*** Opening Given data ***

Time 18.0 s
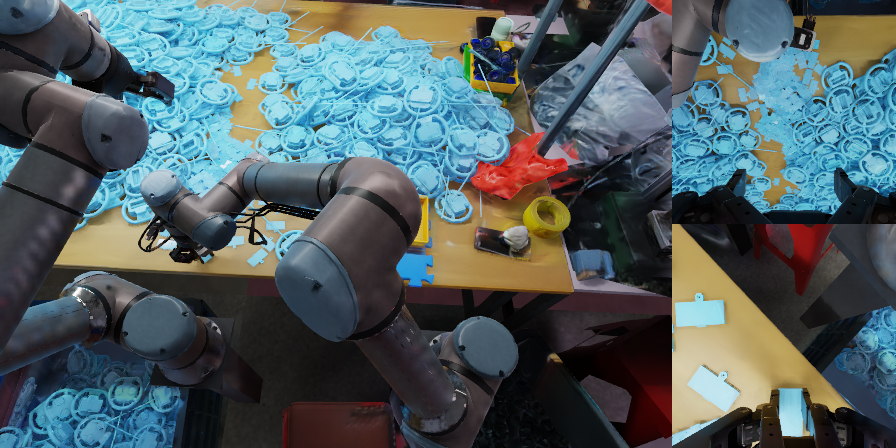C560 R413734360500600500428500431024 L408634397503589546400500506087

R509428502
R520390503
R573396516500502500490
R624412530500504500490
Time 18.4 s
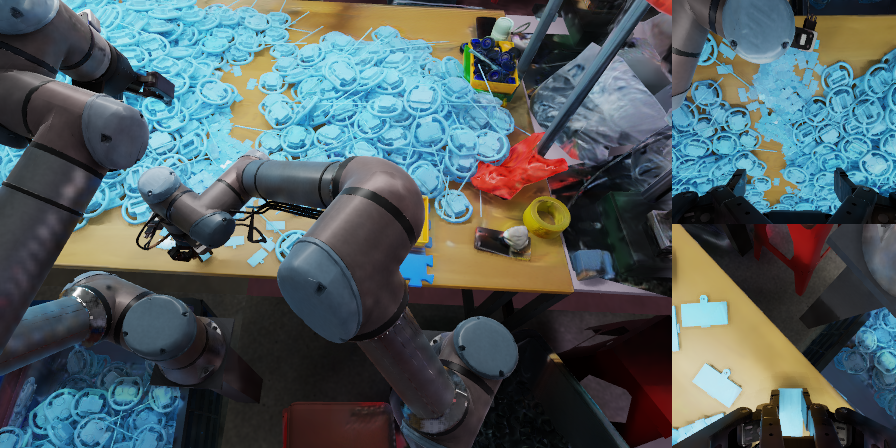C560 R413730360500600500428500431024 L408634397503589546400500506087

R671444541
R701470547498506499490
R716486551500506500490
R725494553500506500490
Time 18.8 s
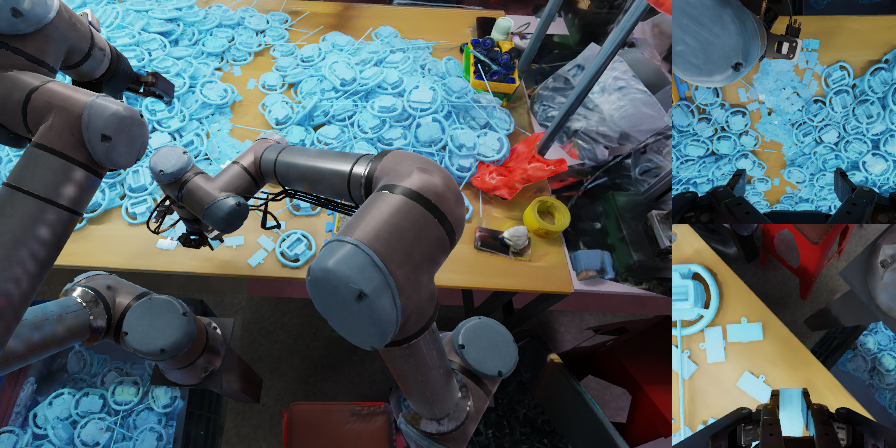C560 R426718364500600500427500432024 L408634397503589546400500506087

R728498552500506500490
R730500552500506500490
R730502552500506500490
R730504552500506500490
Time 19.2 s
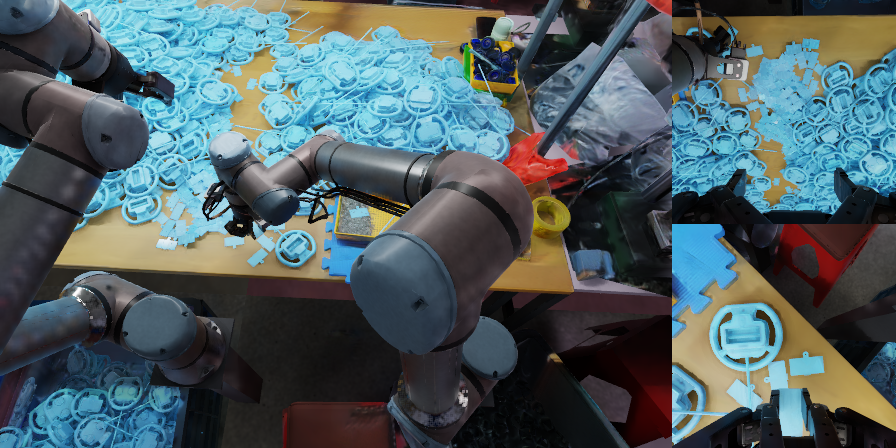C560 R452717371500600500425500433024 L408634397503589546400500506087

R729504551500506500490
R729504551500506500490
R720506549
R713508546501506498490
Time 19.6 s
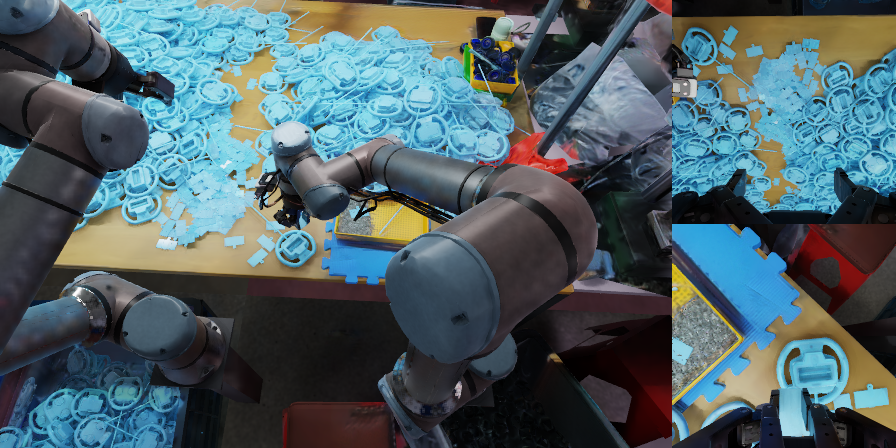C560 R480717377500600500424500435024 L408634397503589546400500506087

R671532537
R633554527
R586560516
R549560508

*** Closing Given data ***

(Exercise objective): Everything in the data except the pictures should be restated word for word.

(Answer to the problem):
Time 18.0 s
C560 R413734360500600500428500431024 L408634397503589546400500506087

R509428502
R520390503
R573396516500502500490
R624412530500504500490
Time 18.4 s
C560 R413730360500600500428500431024 L408634397503589546400500506087

R671444541
R701470547498506499490
R716486551500506500490
R725494553500506500490
Time 18.8 s
C560 R426718364500600500427500432024 L408634397503589546400500506087

R728498552500506500490
R730500552500506500490
R730502552500506500490
R730504552500506500490
Time 19.2 s
C560 R452717371500600500425500433024 L408634397503589546400500506087

R729504551500506500490
R729504551500506500490
R720506549
R713508546501506498490
Time 19.6 s
C560 R480717377500600500424500435024 L408634397503589546400500506087

R671532537
R633554527
R586560516
R549560508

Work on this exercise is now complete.